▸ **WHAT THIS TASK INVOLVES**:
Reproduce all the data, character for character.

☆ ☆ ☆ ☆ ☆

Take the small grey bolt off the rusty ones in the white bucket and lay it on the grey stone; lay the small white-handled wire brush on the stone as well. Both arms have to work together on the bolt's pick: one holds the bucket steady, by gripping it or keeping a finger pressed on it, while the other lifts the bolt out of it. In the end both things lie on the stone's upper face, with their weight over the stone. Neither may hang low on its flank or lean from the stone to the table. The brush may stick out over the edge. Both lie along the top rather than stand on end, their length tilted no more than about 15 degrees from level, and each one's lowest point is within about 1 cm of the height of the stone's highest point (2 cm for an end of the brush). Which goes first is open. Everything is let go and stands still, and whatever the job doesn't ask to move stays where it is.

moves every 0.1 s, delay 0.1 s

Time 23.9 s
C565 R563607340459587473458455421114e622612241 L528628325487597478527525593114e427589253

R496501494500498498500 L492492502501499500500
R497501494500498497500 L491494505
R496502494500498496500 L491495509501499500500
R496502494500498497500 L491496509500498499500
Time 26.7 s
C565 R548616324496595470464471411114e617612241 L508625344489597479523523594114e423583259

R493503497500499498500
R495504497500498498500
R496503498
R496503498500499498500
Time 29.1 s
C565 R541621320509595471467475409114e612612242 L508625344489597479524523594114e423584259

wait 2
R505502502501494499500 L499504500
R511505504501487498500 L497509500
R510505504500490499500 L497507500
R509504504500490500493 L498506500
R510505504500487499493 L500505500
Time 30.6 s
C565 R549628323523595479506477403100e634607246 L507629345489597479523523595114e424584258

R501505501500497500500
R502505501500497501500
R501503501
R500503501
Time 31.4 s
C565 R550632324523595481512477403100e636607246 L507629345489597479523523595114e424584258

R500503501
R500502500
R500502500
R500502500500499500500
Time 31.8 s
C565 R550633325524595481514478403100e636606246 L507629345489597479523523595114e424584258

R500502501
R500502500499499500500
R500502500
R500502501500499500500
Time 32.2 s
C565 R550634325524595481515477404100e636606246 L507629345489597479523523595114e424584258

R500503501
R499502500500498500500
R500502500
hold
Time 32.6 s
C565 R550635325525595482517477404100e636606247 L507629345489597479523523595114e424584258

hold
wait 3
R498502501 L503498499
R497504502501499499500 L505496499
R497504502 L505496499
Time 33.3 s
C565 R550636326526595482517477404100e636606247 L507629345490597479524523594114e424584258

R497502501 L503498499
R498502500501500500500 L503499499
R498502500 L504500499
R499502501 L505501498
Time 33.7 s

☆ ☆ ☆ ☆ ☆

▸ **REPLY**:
Take the small grey bolt off the rusty ones in the white bucket and lay it on the grey stone; lay the small white-handled wire brush on the stone as well. Both arms have to work together on the bolt's pick: one holds the bucket steady, by gripping it or keeping a finger pressed on it, while the other lifts the bolt out of it. In the end both things lie on the stone's upper face, with their weight over the stone. Neither may hang low on its flank or lean from the stone to the table. The brush may stick out over the edge. Both lie along the top rather than stand on end, their length tilted no more than about 15 degrees from level, and each one's lowest point is within about 1 cm of the height of the stone's highest point (2 cm for an end of the brush). Which goes first is open. Everything is let go and stands still, and whatever the job doesn't ask to move stays where it is.

moves every 0.1 s, delay 0.1 s

Time 23.9 s
C565 R563607340459587473458455421114e622612241 L528628325487597478527525593114e427589253

R496501494500498498500 L492492502501499500500
R497501494500498497500 L491494505
R496502494500498496500 L491495509501499500500
R496502494500498497500 L491496509500498499500
Time 26.7 s
C565 R548616324496595470464471411114e617612241 L508625344489597479523523594114e423583259

R493503497500499498500
R495504497500498498500
R496503498
R496503498500499498500
Time 29.1 s
C565 R541621320509595471467475409114e612612242 L508625344489597479524523594114e423584259

wait 2
R505502502501494499500 L499504500
R511505504501487498500 L497509500
R510505504500490499500 L497507500
R509504504500490500493 L498506500
R510505504500487499493 L500505500
Time 30.6 s
C565 R549628323523595479506477403100e634607246 L507629345489597479523523595114e424584258

R501505501500497500500
R502505501500497501500
R501503501
R500503501
Time 31.4 s
C565 R550632324523595481512477403100e636607246 L507629345489597479523523595114e424584258

R500503501
R500502500
R500502500
R500502500500499500500
Time 31.8 s
C565 R550633325524595481514478403100e636606246 L507629345489597479523523595114e424584258

R500502501
R500502500499499500500
R500502500
R500502501500499500500
Time 32.2 s
C565 R550634325524595481515477404100e636606246 L507629345489597479523523595114e424584258

R500503501
R499502500500498500500
R500502500
hold
Time 32.6 s
C565 R550635325525595482517477404100e636606247 L507629345489597479523523595114e424584258

hold
wait 3
R498502501 L503498499
R497504502501499499500 L505496499
R497504502 L505496499
Time 33.3 s
C565 R550636326526595482517477404100e636606247 L507629345490597479524523594114e424584258

R497502501 L503498499
R498502500501500500500 L503499499
R498502500 L504500499
R499502501 L505501498
Time 33.7 s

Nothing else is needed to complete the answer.